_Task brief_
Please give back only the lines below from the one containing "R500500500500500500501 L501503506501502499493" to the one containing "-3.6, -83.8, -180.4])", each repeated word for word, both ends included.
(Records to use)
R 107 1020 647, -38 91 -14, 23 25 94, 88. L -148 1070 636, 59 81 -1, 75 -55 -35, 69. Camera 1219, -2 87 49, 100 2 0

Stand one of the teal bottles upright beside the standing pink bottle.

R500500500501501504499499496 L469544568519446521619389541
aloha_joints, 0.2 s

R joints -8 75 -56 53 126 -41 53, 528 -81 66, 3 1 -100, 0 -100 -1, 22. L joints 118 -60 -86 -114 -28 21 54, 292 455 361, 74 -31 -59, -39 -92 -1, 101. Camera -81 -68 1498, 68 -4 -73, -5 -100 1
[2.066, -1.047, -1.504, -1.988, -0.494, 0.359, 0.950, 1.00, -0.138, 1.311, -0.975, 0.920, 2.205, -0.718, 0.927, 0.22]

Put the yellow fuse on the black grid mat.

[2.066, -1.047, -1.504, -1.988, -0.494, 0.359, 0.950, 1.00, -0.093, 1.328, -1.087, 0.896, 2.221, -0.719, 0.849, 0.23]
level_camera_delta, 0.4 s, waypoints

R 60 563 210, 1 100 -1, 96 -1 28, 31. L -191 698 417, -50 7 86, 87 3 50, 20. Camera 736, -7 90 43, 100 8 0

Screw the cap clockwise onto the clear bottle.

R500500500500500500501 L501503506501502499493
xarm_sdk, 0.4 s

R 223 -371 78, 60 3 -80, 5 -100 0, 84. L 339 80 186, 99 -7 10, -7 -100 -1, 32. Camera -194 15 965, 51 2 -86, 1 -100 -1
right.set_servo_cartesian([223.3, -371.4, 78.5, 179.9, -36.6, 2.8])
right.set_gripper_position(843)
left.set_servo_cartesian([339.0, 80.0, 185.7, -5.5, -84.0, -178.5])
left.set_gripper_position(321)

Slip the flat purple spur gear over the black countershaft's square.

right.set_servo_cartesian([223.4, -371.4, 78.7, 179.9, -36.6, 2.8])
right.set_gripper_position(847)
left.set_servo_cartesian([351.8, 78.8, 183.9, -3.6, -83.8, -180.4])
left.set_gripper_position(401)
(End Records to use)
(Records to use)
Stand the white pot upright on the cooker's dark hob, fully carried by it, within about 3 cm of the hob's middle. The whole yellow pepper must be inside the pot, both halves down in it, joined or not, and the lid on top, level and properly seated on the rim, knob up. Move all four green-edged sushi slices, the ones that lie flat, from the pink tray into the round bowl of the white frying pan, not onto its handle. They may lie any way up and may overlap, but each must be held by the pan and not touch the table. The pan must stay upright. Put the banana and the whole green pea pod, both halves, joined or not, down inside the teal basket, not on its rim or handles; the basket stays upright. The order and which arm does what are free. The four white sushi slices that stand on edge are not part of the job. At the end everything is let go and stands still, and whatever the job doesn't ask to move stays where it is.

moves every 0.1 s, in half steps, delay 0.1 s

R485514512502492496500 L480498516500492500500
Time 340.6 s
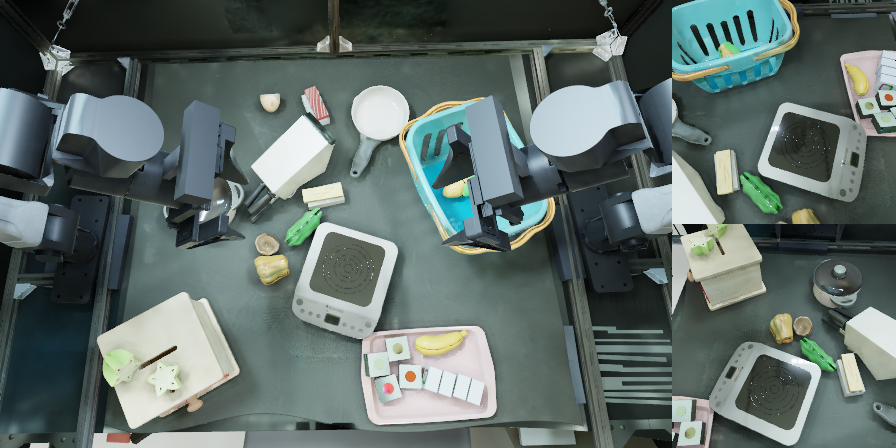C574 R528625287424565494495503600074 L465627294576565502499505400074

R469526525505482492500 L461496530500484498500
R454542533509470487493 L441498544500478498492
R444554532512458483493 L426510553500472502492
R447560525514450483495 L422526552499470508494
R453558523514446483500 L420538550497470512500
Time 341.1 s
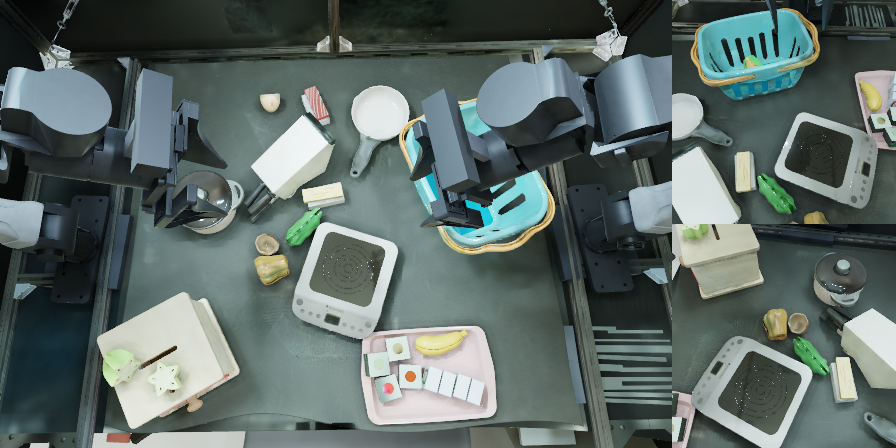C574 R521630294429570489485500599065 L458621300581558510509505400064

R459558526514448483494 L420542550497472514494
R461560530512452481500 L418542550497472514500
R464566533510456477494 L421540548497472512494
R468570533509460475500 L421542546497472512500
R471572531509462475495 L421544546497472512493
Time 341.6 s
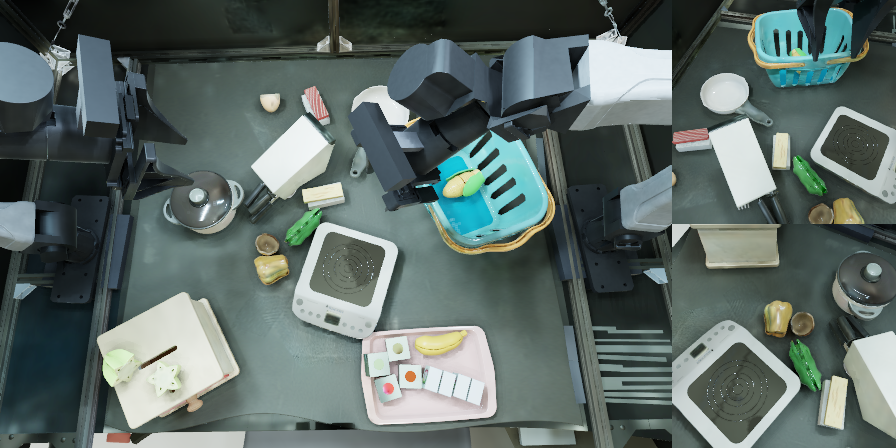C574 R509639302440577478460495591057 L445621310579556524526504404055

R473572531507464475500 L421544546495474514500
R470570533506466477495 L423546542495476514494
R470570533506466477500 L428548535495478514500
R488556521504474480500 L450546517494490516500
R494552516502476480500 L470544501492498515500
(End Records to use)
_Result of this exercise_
R500500500500500500501 L501503506501502499493
xarm_sdk, 0.4 s

R 223 -371 78, 60 3 -80, 5 -100 0, 84. L 339 80 186, 99 -7 10, -7 -100 -1, 32. Camera -194 15 965, 51 2 -86, 1 -100 -1
right.set_servo_cartesian([223.3, -371.4, 78.5, 179.9, -36.6, 2.8])
right.set_gripper_position(843)
left.set_servo_cartesian([339.0, 80.0, 185.7, -5.5, -84.0, -178.5])
left.set_gripper_position(321)

Slip the flat purple spur gear over the black countershaft's square.

right.set_servo_cartesian([223.4, -371.4, 78.7, 179.9, -36.6, 2.8])
right.set_gripper_position(847)
left.set_servo_cartesian([351.8, 78.8, 183.9, -3.6, -83.8, -180.4])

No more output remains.